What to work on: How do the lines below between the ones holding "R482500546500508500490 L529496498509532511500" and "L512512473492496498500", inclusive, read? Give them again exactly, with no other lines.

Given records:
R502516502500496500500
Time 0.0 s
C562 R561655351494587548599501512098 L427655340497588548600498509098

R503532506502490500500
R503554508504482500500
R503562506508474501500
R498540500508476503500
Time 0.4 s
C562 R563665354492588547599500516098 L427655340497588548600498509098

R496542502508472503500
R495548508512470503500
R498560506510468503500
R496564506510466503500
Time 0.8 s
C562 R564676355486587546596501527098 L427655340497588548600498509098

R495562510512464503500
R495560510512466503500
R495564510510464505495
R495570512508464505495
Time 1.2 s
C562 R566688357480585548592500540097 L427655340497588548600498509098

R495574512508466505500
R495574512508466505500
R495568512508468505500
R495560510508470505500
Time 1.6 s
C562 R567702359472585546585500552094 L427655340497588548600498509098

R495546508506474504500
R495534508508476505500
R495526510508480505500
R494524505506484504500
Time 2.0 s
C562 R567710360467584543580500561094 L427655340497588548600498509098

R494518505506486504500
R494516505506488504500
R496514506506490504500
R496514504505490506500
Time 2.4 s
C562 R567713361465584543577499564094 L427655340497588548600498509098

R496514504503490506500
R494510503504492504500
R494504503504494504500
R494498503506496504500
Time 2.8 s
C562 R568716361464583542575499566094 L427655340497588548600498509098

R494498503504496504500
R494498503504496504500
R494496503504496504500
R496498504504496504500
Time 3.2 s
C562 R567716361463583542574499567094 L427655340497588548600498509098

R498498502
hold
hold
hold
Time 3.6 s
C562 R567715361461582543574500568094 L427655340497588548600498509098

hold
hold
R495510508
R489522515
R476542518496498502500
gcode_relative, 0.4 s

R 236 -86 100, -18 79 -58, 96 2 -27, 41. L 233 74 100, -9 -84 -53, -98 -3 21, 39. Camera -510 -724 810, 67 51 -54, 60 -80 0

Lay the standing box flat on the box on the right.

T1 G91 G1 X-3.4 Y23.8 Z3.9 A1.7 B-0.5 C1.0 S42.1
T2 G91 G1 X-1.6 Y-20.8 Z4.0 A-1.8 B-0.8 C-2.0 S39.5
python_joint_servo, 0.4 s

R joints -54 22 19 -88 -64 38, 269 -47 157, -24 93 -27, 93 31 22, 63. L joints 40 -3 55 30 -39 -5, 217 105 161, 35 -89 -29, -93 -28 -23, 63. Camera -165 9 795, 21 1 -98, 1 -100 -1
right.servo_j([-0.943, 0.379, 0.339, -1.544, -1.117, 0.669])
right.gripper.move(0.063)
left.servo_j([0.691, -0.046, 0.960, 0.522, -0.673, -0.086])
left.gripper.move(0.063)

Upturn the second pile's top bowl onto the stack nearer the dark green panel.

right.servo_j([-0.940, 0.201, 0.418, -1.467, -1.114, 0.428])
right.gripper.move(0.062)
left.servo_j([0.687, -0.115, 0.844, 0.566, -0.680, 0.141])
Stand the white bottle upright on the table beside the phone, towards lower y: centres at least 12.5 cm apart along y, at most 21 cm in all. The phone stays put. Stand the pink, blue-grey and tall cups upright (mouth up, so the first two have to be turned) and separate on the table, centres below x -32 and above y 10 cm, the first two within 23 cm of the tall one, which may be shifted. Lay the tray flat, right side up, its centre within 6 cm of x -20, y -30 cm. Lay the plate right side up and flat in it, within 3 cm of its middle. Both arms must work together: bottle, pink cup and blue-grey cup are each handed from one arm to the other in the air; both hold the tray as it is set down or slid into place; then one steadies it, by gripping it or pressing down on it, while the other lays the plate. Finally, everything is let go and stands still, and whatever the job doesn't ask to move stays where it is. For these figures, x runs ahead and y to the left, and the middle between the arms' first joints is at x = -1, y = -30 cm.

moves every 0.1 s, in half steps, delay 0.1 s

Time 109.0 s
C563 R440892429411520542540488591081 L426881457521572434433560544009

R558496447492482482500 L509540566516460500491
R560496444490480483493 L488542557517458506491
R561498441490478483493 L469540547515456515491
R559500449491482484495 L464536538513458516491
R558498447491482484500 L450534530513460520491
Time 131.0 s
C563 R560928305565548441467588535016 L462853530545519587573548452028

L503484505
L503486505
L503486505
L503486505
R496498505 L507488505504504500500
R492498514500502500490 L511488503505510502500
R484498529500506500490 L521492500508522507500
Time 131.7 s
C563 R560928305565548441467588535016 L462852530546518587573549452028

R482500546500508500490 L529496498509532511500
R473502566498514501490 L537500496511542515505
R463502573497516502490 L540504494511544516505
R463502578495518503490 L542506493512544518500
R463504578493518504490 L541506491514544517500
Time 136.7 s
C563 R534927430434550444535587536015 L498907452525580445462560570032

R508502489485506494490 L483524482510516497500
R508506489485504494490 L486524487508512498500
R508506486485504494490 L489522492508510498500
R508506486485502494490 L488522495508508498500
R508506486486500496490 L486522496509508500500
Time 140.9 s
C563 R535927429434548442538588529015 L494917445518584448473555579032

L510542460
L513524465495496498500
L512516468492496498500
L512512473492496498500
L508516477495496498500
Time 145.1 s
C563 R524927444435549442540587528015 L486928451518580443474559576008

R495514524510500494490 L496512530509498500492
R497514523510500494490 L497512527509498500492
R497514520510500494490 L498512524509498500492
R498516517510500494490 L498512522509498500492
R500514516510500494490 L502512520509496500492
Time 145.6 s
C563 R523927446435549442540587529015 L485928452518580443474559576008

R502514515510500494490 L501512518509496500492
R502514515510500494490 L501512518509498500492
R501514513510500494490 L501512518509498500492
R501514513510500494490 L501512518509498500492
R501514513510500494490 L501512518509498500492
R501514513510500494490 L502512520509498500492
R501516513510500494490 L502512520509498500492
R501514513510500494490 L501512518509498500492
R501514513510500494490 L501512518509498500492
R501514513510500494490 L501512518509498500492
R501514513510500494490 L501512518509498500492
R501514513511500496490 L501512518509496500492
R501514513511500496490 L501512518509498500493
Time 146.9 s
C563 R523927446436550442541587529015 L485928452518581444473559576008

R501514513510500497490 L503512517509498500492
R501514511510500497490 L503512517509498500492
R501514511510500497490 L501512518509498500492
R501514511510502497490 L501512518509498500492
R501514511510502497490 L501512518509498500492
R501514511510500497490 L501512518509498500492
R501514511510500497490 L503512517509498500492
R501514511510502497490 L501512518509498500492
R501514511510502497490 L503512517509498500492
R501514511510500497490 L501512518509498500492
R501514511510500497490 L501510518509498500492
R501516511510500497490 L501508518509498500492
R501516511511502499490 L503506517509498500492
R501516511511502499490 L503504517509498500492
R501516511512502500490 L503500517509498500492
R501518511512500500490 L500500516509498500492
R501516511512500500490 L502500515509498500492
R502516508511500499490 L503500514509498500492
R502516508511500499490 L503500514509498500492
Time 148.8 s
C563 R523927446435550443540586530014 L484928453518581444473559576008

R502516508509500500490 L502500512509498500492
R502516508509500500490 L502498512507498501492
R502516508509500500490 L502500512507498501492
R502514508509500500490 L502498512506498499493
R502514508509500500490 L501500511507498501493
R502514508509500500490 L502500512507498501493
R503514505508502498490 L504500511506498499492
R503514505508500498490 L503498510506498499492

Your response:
R482500546500508500490 L529496498509532511500
R473502566498514501490 L537500496511542515505
R463502573497516502490 L540504494511544516505
R463502578495518503490 L542506493512544518500
R463504578493518504490 L541506491514544517500
Time 136.7 s
C563 R534927430434550444535587536015 L498907452525580445462560570032

R508502489485506494490 L483524482510516497500
R508506489485504494490 L486524487508512498500
R508506486485504494490 L489522492508510498500
R508506486485502494490 L488522495508508498500
R508506486486500496490 L486522496509508500500
Time 140.9 s
C563 R535927429434548442538588529015 L494917445518584448473555579032

L510542460
L513524465495496498500
L512516468492496498500
L512512473492496498500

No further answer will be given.